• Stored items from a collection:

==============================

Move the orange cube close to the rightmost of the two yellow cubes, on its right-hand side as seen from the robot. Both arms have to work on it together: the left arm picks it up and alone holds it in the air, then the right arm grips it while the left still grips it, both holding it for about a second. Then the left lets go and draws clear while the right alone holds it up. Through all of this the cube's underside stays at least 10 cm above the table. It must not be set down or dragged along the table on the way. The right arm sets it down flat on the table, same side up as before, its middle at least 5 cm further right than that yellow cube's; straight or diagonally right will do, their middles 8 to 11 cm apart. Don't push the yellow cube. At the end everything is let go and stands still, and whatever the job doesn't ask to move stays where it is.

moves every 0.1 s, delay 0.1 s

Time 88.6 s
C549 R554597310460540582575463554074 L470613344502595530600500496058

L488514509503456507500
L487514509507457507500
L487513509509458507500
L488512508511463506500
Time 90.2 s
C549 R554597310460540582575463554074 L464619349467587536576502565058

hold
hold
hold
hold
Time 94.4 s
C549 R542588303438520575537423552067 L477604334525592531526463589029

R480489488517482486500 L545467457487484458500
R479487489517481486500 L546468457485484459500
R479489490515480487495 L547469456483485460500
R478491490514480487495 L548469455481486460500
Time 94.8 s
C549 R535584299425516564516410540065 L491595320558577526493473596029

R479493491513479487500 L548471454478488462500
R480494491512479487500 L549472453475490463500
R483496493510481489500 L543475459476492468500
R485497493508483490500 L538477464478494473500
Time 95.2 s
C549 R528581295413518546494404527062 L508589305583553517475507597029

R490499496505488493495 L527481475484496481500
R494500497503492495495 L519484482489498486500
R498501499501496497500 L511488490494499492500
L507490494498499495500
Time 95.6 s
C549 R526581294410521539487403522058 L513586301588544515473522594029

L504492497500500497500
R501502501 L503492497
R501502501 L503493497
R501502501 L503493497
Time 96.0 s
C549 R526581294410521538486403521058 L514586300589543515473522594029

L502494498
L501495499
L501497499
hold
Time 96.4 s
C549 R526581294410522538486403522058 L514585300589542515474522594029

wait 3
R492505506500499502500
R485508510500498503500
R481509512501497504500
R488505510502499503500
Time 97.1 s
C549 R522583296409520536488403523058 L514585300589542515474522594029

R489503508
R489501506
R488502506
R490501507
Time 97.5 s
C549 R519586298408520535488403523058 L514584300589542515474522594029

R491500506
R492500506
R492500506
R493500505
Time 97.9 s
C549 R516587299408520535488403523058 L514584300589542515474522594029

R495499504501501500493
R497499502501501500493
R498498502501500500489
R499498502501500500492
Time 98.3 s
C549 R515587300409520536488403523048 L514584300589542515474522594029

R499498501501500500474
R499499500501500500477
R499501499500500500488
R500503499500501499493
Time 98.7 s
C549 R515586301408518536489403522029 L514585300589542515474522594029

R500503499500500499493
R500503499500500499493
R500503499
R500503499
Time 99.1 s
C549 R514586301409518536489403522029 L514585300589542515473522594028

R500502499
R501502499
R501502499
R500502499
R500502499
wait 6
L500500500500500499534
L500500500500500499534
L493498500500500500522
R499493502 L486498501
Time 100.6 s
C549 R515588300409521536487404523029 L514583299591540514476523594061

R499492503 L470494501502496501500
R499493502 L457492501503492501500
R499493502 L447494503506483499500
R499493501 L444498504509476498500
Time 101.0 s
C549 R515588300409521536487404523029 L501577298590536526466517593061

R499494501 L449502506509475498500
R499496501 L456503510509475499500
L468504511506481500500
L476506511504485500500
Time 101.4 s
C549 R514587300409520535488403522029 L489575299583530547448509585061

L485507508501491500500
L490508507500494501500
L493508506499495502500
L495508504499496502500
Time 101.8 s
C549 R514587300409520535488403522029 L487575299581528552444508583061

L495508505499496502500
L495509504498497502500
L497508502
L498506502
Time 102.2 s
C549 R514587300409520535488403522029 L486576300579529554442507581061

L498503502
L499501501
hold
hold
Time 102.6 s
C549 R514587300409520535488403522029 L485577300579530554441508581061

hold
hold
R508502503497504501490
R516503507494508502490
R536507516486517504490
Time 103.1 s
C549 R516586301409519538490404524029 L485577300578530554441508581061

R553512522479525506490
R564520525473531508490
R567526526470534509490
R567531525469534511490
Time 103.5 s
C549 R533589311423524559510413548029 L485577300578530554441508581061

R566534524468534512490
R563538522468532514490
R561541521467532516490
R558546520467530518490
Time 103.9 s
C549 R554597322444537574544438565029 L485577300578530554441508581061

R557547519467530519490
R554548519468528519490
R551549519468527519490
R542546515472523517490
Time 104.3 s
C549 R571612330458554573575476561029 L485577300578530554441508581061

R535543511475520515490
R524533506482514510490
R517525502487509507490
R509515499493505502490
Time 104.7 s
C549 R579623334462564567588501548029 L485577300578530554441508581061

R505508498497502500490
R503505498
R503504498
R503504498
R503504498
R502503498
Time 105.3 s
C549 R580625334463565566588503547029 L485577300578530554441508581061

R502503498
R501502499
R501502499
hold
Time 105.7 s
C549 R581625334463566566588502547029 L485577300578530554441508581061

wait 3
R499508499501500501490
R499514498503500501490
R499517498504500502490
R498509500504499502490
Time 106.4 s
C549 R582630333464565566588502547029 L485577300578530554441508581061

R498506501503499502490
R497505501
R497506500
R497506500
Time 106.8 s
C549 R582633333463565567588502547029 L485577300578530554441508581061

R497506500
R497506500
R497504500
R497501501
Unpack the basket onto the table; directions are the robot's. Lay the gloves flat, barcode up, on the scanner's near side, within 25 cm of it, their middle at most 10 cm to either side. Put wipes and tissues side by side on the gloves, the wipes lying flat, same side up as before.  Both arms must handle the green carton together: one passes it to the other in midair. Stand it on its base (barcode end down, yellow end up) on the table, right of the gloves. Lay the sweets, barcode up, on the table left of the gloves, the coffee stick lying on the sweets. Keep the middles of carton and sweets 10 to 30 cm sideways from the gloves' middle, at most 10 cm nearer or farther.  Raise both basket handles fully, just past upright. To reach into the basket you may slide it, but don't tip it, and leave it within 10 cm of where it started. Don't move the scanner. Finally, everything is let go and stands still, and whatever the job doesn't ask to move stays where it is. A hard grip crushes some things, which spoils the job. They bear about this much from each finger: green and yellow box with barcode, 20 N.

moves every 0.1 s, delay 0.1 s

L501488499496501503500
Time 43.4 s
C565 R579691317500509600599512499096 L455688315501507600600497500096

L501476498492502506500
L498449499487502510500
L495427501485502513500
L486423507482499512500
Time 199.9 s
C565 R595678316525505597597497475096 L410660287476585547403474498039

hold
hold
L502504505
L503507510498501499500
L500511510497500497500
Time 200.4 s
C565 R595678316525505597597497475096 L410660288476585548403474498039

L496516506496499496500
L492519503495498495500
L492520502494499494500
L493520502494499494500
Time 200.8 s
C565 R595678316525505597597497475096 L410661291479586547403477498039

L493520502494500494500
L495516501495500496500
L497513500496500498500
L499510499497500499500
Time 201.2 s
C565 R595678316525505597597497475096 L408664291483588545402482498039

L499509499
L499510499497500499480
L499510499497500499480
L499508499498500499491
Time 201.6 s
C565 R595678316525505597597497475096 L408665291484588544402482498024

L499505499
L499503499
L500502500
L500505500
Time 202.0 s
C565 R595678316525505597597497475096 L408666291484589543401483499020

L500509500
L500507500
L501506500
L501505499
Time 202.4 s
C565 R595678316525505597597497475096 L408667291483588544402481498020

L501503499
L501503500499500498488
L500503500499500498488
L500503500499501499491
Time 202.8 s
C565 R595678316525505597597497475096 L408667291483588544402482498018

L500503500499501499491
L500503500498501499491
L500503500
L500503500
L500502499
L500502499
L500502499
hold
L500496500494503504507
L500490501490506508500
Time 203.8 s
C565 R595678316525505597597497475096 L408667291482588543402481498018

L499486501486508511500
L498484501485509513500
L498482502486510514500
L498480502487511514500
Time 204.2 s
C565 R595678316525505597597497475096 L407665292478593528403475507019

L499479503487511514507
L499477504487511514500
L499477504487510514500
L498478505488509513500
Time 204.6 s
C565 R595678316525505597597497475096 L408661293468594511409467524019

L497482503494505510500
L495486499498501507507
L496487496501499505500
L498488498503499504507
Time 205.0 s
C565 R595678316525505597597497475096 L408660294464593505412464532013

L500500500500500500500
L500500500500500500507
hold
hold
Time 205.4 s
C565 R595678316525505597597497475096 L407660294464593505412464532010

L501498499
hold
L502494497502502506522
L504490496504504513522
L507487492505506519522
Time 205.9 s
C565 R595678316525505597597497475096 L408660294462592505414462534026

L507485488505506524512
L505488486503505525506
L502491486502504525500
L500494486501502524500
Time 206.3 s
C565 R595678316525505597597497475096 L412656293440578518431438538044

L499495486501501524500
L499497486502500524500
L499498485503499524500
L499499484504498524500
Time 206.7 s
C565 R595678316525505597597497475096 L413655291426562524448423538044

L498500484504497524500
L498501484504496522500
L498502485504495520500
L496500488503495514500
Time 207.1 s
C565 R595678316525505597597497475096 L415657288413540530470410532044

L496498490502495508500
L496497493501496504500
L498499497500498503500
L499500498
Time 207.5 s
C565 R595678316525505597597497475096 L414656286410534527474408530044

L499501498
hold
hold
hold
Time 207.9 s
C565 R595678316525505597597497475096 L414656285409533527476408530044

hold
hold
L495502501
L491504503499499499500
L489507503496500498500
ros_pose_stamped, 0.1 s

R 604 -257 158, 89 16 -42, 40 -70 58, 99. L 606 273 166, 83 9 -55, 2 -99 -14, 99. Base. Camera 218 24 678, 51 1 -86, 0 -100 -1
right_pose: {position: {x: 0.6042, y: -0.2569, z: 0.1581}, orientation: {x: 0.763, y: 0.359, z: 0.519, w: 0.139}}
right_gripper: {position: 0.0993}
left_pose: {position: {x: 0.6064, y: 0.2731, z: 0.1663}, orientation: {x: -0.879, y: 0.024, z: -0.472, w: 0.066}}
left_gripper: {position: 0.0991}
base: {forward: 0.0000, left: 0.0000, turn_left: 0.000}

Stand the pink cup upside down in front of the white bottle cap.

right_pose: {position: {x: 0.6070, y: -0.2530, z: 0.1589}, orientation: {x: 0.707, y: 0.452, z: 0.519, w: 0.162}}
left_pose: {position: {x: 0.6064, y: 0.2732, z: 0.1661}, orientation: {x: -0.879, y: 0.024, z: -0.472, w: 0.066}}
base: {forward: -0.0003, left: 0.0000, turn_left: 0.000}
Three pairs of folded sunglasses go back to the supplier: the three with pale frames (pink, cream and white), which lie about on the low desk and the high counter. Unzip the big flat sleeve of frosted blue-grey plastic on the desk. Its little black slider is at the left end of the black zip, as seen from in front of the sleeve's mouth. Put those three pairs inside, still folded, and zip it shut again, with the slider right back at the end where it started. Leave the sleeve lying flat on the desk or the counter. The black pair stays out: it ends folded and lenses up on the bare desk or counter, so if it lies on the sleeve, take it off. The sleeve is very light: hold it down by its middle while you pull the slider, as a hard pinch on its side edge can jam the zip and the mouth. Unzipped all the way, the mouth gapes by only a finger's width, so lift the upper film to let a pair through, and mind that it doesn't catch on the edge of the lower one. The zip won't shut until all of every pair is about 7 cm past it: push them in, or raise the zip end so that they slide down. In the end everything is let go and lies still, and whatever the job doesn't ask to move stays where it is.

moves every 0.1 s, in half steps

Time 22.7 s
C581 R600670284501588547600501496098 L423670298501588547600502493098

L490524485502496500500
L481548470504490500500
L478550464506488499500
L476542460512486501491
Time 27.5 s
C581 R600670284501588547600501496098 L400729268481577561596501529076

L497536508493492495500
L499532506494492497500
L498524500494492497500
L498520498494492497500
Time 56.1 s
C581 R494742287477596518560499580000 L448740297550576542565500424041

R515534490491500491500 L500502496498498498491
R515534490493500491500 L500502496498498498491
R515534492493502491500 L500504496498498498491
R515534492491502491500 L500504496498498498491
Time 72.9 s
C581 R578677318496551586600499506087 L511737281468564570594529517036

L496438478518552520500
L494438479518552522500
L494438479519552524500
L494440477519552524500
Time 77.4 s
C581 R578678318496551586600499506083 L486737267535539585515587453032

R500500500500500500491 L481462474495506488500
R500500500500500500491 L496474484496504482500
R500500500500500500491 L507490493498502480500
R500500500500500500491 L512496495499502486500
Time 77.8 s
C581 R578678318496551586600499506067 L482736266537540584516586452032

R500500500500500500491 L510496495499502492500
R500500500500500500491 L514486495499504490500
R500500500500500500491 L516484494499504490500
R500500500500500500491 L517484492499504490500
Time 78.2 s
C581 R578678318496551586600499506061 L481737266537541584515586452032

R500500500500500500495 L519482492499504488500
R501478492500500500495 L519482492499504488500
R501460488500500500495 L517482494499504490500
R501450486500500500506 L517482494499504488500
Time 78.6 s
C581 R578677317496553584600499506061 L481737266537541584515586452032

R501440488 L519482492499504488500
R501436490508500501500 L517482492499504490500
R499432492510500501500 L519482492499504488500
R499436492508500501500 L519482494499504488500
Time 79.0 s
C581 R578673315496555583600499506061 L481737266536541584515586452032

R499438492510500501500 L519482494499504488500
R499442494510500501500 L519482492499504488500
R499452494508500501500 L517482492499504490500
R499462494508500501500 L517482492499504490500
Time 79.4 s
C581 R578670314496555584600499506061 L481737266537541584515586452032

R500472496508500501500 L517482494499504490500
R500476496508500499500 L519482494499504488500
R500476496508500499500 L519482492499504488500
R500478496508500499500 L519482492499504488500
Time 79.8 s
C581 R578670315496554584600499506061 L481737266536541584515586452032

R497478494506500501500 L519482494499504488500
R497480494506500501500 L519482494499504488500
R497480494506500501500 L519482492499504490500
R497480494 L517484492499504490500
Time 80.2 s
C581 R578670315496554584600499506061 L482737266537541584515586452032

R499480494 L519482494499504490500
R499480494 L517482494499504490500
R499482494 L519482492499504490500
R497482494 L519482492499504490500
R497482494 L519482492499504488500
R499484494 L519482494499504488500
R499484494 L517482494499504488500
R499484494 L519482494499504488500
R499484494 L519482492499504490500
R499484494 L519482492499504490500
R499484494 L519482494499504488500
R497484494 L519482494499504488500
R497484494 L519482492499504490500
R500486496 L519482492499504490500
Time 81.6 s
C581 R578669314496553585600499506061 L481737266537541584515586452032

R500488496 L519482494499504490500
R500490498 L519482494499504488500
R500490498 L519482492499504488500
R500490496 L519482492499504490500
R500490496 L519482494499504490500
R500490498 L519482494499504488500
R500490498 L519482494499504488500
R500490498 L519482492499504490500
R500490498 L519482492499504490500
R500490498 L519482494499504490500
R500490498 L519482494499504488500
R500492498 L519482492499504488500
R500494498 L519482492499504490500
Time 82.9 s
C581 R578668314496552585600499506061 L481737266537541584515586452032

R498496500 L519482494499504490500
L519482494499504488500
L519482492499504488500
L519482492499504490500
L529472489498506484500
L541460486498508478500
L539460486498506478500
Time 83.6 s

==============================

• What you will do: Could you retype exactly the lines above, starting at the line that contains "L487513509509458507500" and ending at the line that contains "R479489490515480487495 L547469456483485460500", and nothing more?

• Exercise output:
L487513509509458507500
L488512508511463506500
Time 90.2 s
C549 R554597310460540582575463554074 L464619349467587536576502565058

hold
hold
hold
hold
Time 94.4 s
C549 R542588303438520575537423552067 L477604334525592531526463589029

R480489488517482486500 L545467457487484458500
R479487489517481486500 L546468457485484459500
R479489490515480487495 L547469456483485460500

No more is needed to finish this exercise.